The purpose of this project is to create an algorithm that is capable of predicting the next word that a user might type. For example, consider if the user had typed “how are you” and the predicted word might be “today”. There are a wide range of applications for such an algorithm. One such application is to speed data entry on mobile devices, such as cell phones.
To accomplish this a prediction algorithm is built using three sources of data:
These data can be downloaded from the following URL.
https://d396qusza40orc.cloudfront.net/dsscapstone/dataset/Coursera-SwiftKey.zip
The following sectionn provides a brief analysis of these data.
The three different files are of varying size and line counts, as seen here. The total sizes/counts are shown as well.
## files sizes lines
## 1 en_US.blogs.txt 210 MB 899288
## 2 en_US.news.txt 206 MB 1010242
## 3 en_US.twitter.txt 167 MB 2360148
## 4 total 583 MB 4269678
The individual words range from 1 character to 365 characters. The following chart shows the distribution of longer words to shorter ones. A table, showing the letter counts and number of words is also shown.

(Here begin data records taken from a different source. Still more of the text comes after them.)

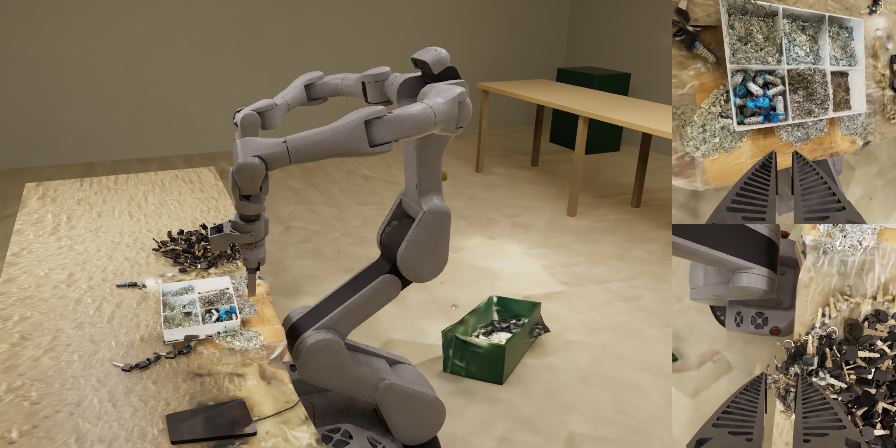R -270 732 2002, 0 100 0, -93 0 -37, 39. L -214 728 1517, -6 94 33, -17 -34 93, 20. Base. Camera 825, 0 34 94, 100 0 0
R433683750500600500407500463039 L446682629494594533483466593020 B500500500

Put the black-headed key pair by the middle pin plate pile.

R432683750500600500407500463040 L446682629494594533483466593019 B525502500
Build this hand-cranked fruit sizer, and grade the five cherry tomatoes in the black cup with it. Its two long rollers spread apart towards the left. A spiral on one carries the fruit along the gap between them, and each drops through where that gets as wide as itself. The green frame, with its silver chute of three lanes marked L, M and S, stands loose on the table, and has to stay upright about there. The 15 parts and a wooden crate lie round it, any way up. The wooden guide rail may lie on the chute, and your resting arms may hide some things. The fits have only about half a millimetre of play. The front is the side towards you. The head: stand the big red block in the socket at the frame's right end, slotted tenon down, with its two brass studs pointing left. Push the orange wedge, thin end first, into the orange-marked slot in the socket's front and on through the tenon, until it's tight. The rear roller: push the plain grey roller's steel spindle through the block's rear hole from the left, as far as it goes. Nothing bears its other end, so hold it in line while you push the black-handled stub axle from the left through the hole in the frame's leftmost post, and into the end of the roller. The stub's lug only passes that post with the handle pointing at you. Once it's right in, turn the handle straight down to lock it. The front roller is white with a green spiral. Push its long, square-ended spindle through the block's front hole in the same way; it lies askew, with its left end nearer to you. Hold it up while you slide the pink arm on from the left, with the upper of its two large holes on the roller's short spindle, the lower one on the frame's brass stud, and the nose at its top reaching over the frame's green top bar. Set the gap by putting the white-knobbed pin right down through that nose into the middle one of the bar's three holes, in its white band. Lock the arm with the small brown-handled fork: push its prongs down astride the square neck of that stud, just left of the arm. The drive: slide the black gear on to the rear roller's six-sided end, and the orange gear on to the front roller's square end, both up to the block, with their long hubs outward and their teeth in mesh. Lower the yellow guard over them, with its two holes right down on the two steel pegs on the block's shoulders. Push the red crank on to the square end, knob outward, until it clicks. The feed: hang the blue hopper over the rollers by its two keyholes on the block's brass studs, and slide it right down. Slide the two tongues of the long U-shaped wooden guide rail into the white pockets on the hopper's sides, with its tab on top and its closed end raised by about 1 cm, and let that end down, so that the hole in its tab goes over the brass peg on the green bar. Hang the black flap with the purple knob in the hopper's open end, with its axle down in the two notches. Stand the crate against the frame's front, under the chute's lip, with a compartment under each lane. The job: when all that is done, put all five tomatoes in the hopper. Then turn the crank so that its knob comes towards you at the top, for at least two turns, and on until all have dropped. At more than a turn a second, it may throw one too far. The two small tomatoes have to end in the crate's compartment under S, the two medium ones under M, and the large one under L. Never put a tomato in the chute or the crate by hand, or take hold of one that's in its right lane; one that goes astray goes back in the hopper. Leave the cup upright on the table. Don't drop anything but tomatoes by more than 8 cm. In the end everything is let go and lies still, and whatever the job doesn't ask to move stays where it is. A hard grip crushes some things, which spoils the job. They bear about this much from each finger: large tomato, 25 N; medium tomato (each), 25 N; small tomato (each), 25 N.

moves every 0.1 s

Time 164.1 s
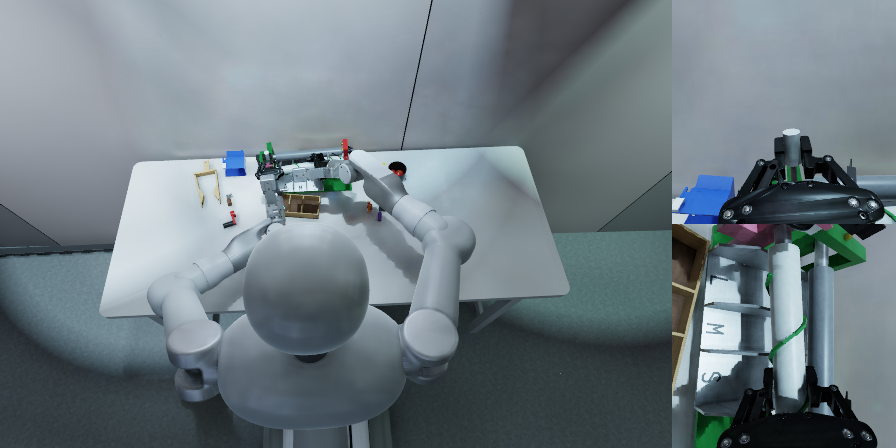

## Letter Count Number of Words
## 1 2 16825924
## 2 3 20582473
## 3 4 19594998
## 4 5 12118415
## 5 6 8951324
## 6 7 7585415
## 7 8 4825078
## 8 9 3158304
## 9 10 1884810
## 10 11 971720
## 11 12 496435
## 12 13 260724
## 13 14 103211
## 14 15 45007
## 15 16 20933
## 16 17 12649
## 17 18 9220
## 18 19 6320
## 19 20 4948
## 20 21 3606
## 21 22 2833
## 22 23 2232
## 23 24 1593
## 24 25 1182
I also looked for common words that were not stop words. A stop word is a very common word that does not convey too much meaning. Examples of stop words include “the”, “a” or “of”.
## X83821 come
## 1 84837 made
## 2 85487 being
## 3 86209 take
## 4 88678 those
## 5 89142 many
## 6 89523 before
## 7 90852 down
## 8 91101 life
## 9 93179 years
## 10 94591 very
## 11 97718 need
## 12 98697 here
## 13 98795 thanks
## 14 102866 still
## 15 104439 right
## 16 106306 work
## 17 107353 want
## 18 108433 even
## 19 110833 today
## 20 113026 way
## 21 114389 really
## 22 115805 well
## 23 120718 much
## 24 123363 two
## 25 124473 great
## 26 125599 last
## 27 126412 think
## 28 126936 going
## 29 127398 over
## 30 131333 make
## 31 139117 see
## 32 139686 year
## 33 140925 first
## 34 144875 back
## 35 158816 people
## 36 160854 love
## 37 162089 don't
## 38 163590 know
## 39 175105 day
## 40 180122 good
## 41 180307 now
## 42 194870 new
## 43 216559 i'm
## 44 224086 time
## 45 229880 it's
## 46 243702 more
## 47 298189 one
## 48 301122 out
These plots were used to give me an overall picture of the data. Most of my analysis did not involve graphs. At this point I am interested in the predictive power of 3-Grams. The next section deals with my research in this area.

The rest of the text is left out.